Chase shrugged. "Tiger may not be a lot of things, but he's polite. Whether they listen to him or whether someone else gets there first is hard to say."

She looked away and back to some of the paper and databooks on one of the shelves. She gestured at them. "I don't remember you being the spiritual type. This is quite a collection of shamanic stuff." She picked up a small bracelet woven from twigs and vine and adorned with stone beads and feathers.

"They belonged to a woman I… knew."

Cara stopped with the bracelet halfway down her hand. She looked at him and then away. "I'm sorry."

"She was killed in an—accident—a few years ago. Like you said before, history." He entered the kitchen area and pulled some glasses down from a rack. "Like a drink? I think it's time we talked about
your
life."

She sat down on one of the soft couches, near where she'd draped her jacket. "Yes, rum slicer, if you know how to make it."

"I do. I take it you're planning to pass out early tonight?"

"Don't play daddy with me, all right? I've already had one man frag that up on me."

Chase worked on the drinks, but glanced up. "Sorry."

She shifted in her seat. "It's all right."

"It sounds cliché, but care to start at the beginning?"

"Sure, just give me a sec."

Chase finished mixing her drink, and his own, and carried them over. He chose a seat near her, but facing. He wanted to be able to see her face. She took the drink and sipped it, licking her lips slightly afterward.

He remembered the series of images of Cara that Lachesis' report had contained. Spaced just about evenly, one image passing per year, he could see how the girl—no, woman—before him had come to be. He could also see it in the data files, the five runaways after he'd left the family's employ, and the last one, four years ago, to the wilds of Europe. She'd honed her independent streak into such a fine instrument that not even her powerful family had dared retrieve her when she ran away for the last time. All the reports revealed Cara Villiers as a young woman who could take care of herself.
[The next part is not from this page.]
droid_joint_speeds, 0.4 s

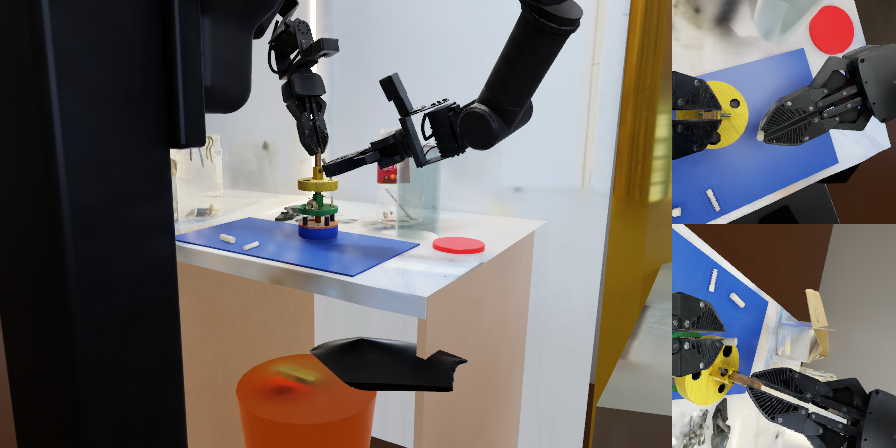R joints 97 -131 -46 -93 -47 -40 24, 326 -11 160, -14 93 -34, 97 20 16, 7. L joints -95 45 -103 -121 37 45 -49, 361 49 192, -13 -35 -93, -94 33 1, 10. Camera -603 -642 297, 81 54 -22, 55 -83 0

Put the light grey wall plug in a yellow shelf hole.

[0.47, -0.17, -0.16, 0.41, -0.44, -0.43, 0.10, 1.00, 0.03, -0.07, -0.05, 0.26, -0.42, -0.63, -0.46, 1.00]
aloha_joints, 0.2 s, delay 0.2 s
And yet she was here looking for his help.

She took another sip. "About three years ago I was staying with some members of a German radical student group called Neustimme, New Voice. They were mostly Cunningham socialists and fond of sitting around talking, yelling, and slipping propaganda pieces into national datafaxes.

"At one of their parties, I met a guy named Adler, who was a chummer of one of Neustimme's more raddy members. He was older and very charismatic, in a quiet, powerful way. I thought he was interested in me, but now I think he knew who I was." Her gaze had softened as she spoke, and her eyes and words took on a distant quality.